午後のワイドショーを見終わって、ふと気付けば万事屋の中は静か。銀ちゃんが出掛けたのは知っているが、新八はこの家の中にいるはず。すっかり雑用役が身に染み付いたメガネはどうせ掃除でもしているのだろう。
台所に食べる物はないかと行ってみれば、割烹着姿の新八が何やらやっている。
「何してるアル?」
「ああ、神楽ちゃん。ちょうど良かった。呼びに行こうと思ってたんだ。ちょっと手伝ってくれる?」
「おやつでも作るアルか?」
机の上にはボールと白い粉。もしかしたら、ホットケーキでも作るのかもしれない。私がそう言うと、新八が笑って言った。
「違うよ。どんど焼きのお団子を作るんだ」
「ドンド焼きって何アルか?美味しいネ?」
「そっか、神楽ちゃん、どんど焼き知らないんだ」
余裕ヅラがムカついたので、とりあえず一発殴っておいた。喚くが無視。
「ったく、もう。どんど焼きってのはね、小正月の行事なんだよ。十四日の夜か、十五日の朝に、お正月に飾った注連飾りや門松を集めて燃やすんだ。その火で焼いたお団子を食べると、一年間風邪を引かないって云われてるんだよ」
「一年間アルか!凄いネ!」
「まあ、本当に効くわけじゃないんだけどね。でも、ほら、去年の冬は三人揃って風邪引いちゃったでしょ。だから、毎年のことだけど、今年は特にね」
「面白そうネ!新八、さっそく作るアル!」
ボールに上新粉と水を入れ、手でよく練る。少しずつもちもちと纏まってきた。
そうしていると玄関の開く音が。
「ただいまー。お、神楽がやってんのか」
「お帰りなさい。遅かったですね。もしかして、売り切れてました?」
「違げぇよ。知り合いに山持ってるじーさんがいるもんで、貰ってきた」
「そんな丁度いい木あります?」
「毎年、売る用に作ってんだ、そこのじーさん」
「へぇ」
私には何の事だかさっぱり分からない。
「お団子は木の棒に刺して焼くんだよ。見れば分かるから説明は後回しにして、まずはお団子を作っちゃおうか」
「どれくらいの大きさにすればいいアルか?」
「そうだね……ピンポン玉一個半ってとこかな。真ん丸じゃなくて、どら焼みたいな形にしてくれる?あ、そうそう、その前に四つに分けなきゃ」
「どうしてアル?」
「白だけじゃ寂しいから、色付きも作ろうと思って。神楽ちゃん、ピンクと緑と黄色、どれがいい?」
「ピンク!絶対ピンクがいいネ!」
「決まりだね。銀さんはどっちにします?」
「え?俺もやんの?」
「当たり前でしょう」
「んー、じゃあ緑」
「それじゃ、僕は黄色。あと白も」
四つに分けた生地に赤い粉をほんの少しだけ入れた。どう見ても生地の量に比べて少ない。これでは桜の花より薄いピンクになってしまう。そう言うと、銀ちゃんがにやにやとしながら言った。
「神楽、混ぜてみ」
「これじゃ、白と変わらないネ………………え、銀ちゃん?!ピンクになったアル!」
始めは白かった生地が、混ぜるとみるみるまにピンク色になっていくのに驚いた。私の髪よりちょっと薄いピンク色になっている。

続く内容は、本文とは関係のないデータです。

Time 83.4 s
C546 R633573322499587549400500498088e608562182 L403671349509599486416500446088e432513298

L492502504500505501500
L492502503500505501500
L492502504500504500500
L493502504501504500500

「ほんのちょっとで大丈夫なんだよ、これ。もっとたくさん入れてたら、真っ赤になってたよ」
「マジでか」
「じゃあ、お団子は……銀さん、何本貰ってきました?」
「三本。だから九つあればいいんじゃねーかな」
「それじゃ、神楽ちゃん。大きいお団子を二つ作ってくれる?そしたら、残りは一口くらいの大きさで全部丸めて作っちゃってね」
「小さい方も焼くアルか?」
「ううん。お団子は一回蒸すんだけど、小さいのはそのまま食べる用。お醤油やきな粉を付けて食べると美味しいんだよ」
ここで目を輝かせたのは銀ちゃんだ。きな粉の糖分が目当てなのが、見え見えだ。けれど、私も食べたいのは一緒だ。
「神楽!作るぞ!」
「おう!」
「……アンタねぇ」
新八の呆れ声もなんのその。三人で作ればあっと言う間だ。こういうのが意外と得意なのは銀ちゃんで、新八が作る予定だった白のお団子まで作ってしまった。しかも、綺麗に出来上がっている。それに比べて私が作ったのは形が不揃いで、あまり面白くない。けれど、味は一緒だからとりあえず良しとしておこう。

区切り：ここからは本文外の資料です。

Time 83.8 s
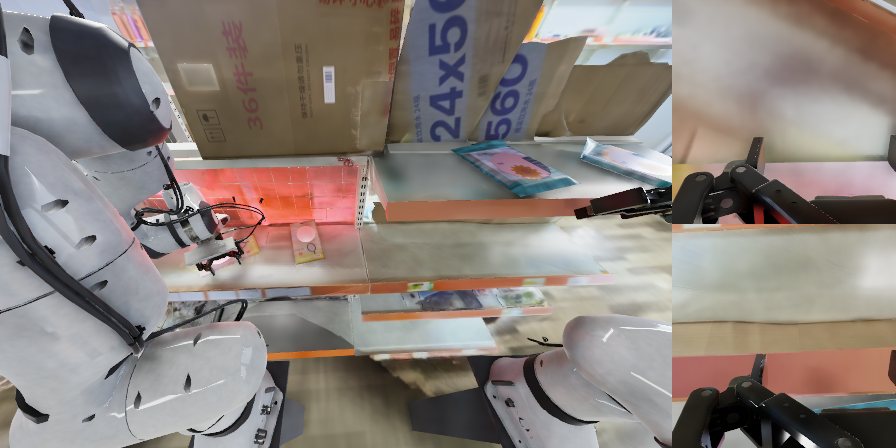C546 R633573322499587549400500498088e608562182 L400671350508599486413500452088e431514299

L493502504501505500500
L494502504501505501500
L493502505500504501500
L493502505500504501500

新八がまず大きいお団子から蒸してくれた。そのお団子を持って玄関へ向かう。銀ちゃんが持って来たという木が立て掛けられていた。長さは銀ちゃんの背と同じくらいだ。
「先が三つに分かれてるだろ?あそこに刺して、アルミホイルを巻くって訳」
「はい、アルミホイル」
「「さすがメガネ」」
「メガネは関係ないでしょ!」
そうこうしている間にも出来上がっていく。アルミホイルで巻かれたお団子をくっ付けた木の棒はあんまりカッコ良くないなとか思った。
「これで完成アルか?」
「うん、あとは持って行って焼くだけ。何時点火だったかな」
「五時に火ィつけるってめ組のやつが言ってたぜ。七時で終わりだと思ったけどな」
「じゃあ、六時くらいにここを出ようか」
「うん!」
「それより、団子食おうぜ、団子」
「ハイハイ」
台所に戻る前に、玄関に立て掛けられたお団子を見た。
地球に来てからもう二年も経つのにまだまだ私の知らないことがたくさんある。
* * *
万事屋を出た時には、辺りは既に真っ暗になっていた。まだまだ寒い冬の夜。マフラーや手袋をして、広場へと向かう。私たちと同じように、お団子を刺した棒を持った人がちらほらいた。
「みんな、どんど焼きに行く人アルか」
「そうだね。大体町内ごとにやるから、神楽ちゃんの友達も来てるんじゃないかな」
着いた先の広場に当然照明なんてものはなく、暗い中に赤々と燃える火と、その火の周りを囲む人たちが赤く照らされているのだけが見えた。火に近付くと思っていたよりも熱い。顔など前面には熱を感じるが、背中には冷たい風が吹いていく。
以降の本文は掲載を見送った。